Once the round-trip exercise is complete, data derived from the process should match the original data. There might be some metadata collected that does not match exactly (particularly any date and time fields that collect real-time information). Differences can be detected by submitting PROC COMPARE on any of the derived data and metadata data sets against the original data and metadata data sets.

Running Multiple Driver Programs

CAUTION:
When running multiple driver programs, be aware that the SAS Clinical Standards Toolkit uses autocall macro libraries to contain and reference standard-specific code libraries.
Once the autocall path is set and one or more macros have been used in an autocall macro library, deallocation or reallocation of the autocall file reference cannot occur unless the autocall path is reset to exclude the specific file reference.
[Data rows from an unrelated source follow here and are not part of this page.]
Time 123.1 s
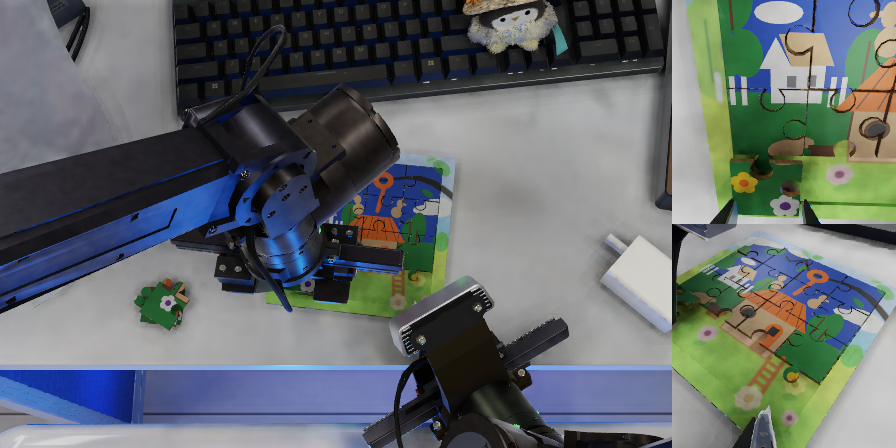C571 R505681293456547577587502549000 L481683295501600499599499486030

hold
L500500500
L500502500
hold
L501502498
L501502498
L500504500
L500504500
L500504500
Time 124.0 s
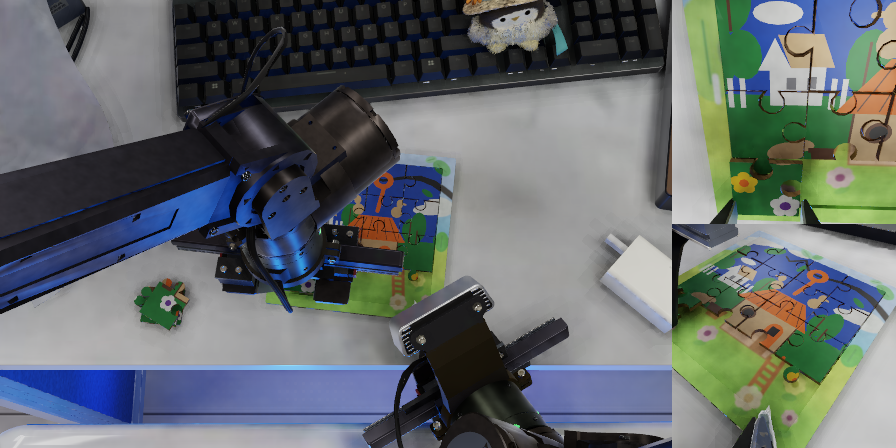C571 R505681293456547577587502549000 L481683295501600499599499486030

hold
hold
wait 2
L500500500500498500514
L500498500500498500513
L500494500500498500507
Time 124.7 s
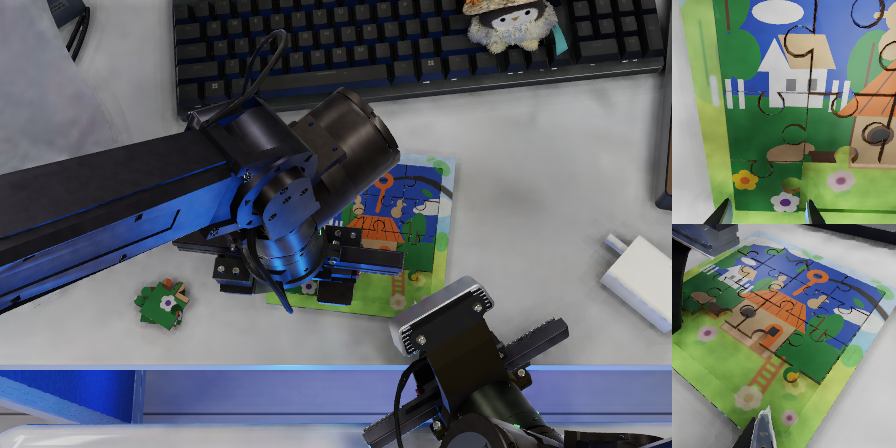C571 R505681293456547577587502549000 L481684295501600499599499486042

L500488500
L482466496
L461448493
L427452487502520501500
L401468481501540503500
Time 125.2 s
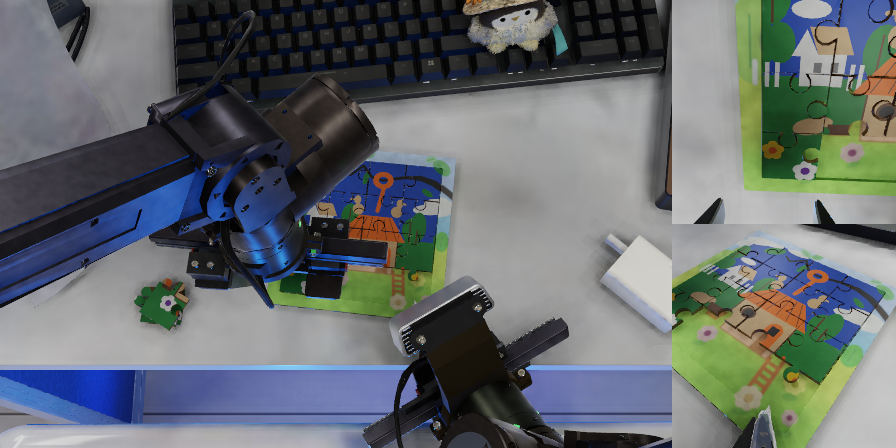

This becomes a problem with repeated calls to %CSTUTIL_PROCESSSETUP or %CSTUTIL_ALLOCATESASREFERENCES in the same SAS session. You might receive SAS errors, such as this one, unless you submit some specific SAS code:
ERROR - At least one file associated with fileref SDTMAUTO is still in use. ERROR - Error in the FILENAME statement.
If you call %CSTUTIL_PROCESSSETUP or %CSTUTIL_ALLOCATESASREFERENCES more than once in the same SAS session, by default the SAS Clinical Standards Toolkit does not attempt to reallocate SAS librefs and filerefs. Records are written to the process results data set noting (for example):
SAS libref from SASref=refmeta sasreferences record not allocated
Generally, if you are resubmitting the same process code again without changing the &_cststandard or &_cststandardversion global macro variables and you do not have references to different data or metadata libraries, there are no consequences. However, if you are attempting to change the standard or standard version in the same SAS session or you are attempting to reference different studies, code libraries, or terminology libraries, you must use the following code between each code submission:
%let _cstReallocateSASRefs=1;
%include "&_cstGRoot/standards/cst-framework-1.7/programs/resetautocallpath.sas";
In the driver programs provided with the SAS Clinical Standards Toolkit, the previous code is commented so that it is not submitted during run time.